A new study looks at the effectiveness of seven artificial intelligence-based screening algorithms for diagnosing diabetic retinopathy, the most common diabetic eye disease for vision loss.
In a paper in diabetes care, researchers compared algorithms against the clinical expertise of retinal specialists. Five companies produced the algorithms tested in the United States (Ainec, Retina-AI Health), two in China (Airdock), one in Portugal (RateMarker), and one in France (OFTAI).
Researchers deployed algorithm-based techniques on retinal images of approximately 24,000 elderly seeking diabetic retinopathy screening at the Veterans Affairs Paget Sound Health Care System and Atlanta VA Health Care System from 2006 to 2018.
Researchers found that algorithms do not claim performance as well. Many of these companies are reporting excellent results in clinical studies. But his performance in a real-world setting was unknown.
Researchers performed a test in which the performance of each algorithm and the display of human screeners that operate in the VA teleretinal screening system were all compared to diagnoses that expert ophthalmologists had seen while viewing the same images. Were given
Three of the algorithms performed very well and one did worse when compared to physicians’ diagnoses. But the test demonstrated only one algorithm as well as human screeners.
Led researcher Aaron Lee, assistant professor of ophthalmology at the University of Washington School of Medicine, said, “It is dangerous that some of these algorithms are not performing consistently, because they are being used somewhere in the world.”

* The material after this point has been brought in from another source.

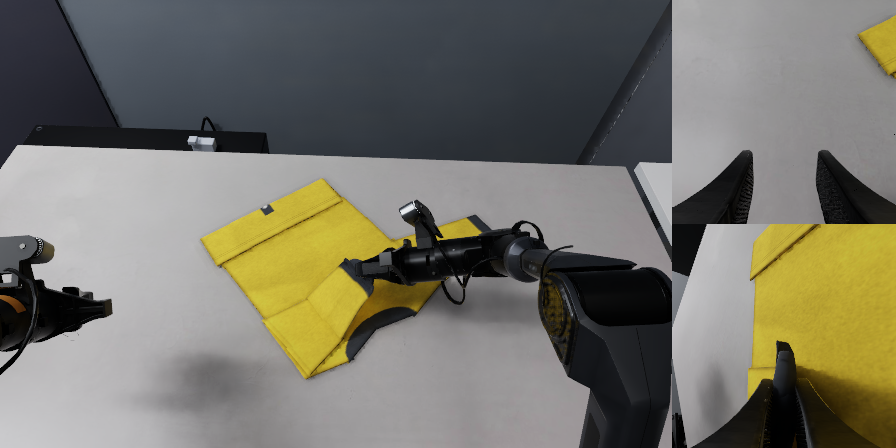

An explanation may be the difference in camera equipment and technique. The researchers said that their testing shows how important it is for any practice that wants to use the AI Scrurr to do the first test and follow the guidelines on how to properly get patients’ eye images , Because the algorithm is designed to work with minimal quality of images.
The study also found that algorithm performance varied when analyzing images from patient populations in Seattle and Atlanta care settings. This was a surprising result and may indicate that the algorithm needs to be trained with a wider range of images.